Moving from gut feeling to data-based insights
Today, we no longer have to “invent.” We can use the customer data that is available to us to understand their behavior and needs in a data-based — i.e., real! — way.
By analyzing behavioral and interaction data, customer groups with similar characteristics emerge. You arrive at real personas rather than fictitious ones. From there, you can easily visualize those real personas using easy-to-understand graphics, enabling you to derive important conclusions.
Developing real personas requires fact-based analysis that covers the entire customer base and all customer attributes. It is, therefore, better informed and more accurate. At the same time, developing these real personas is less time-consuming than selective surveys that have to be extrapolated afterward. It picks up behavioral attributes that reflect reality and are, consequently, extremely meaningful.
We recently created data-based personas for a fitness center provider, which were then used to design tailored offers and interactions. In communication, for example, the behavioral data was used to address customers on their preferred channel.

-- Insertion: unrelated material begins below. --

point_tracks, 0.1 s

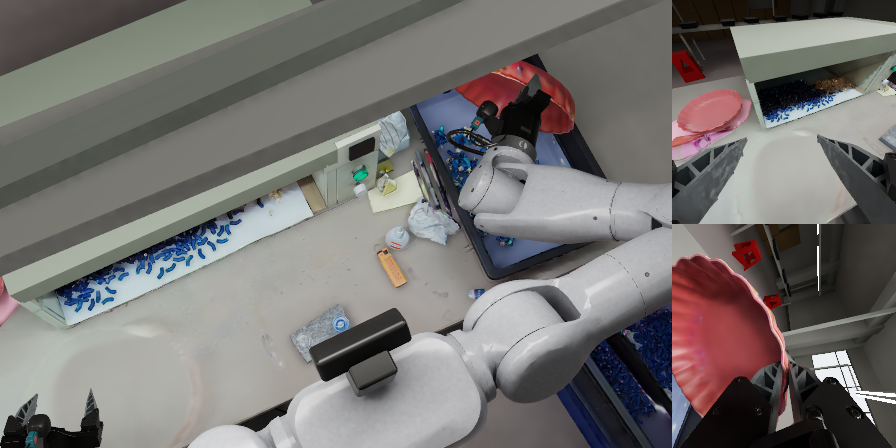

Unlike fictional personas, data-based ones can be truly targeted and operationalized from the outset. And at the end of the day, this is crucial if you want to achieve a demonstrable impact. I still come across companies that have defined persona types — several, in many cases — but do not actually use any of them strategically or operationally.
Data-based personas are not one and done
Continually measuring interactions with the data-based customer segments leads to appropriate updates as you move forward. You add additional attributes over time and the segments get sharpened, which in turn increases effectiveness. At the same time, newly acquired customers can be automatically integrated into the right persona(s).
As a result, data-based clustering is not a one-time undertaking. It is a long-term investment in customer relationship management in which customer knowledge is continuously fine-tuned through ongoing testing, learning, and optimization.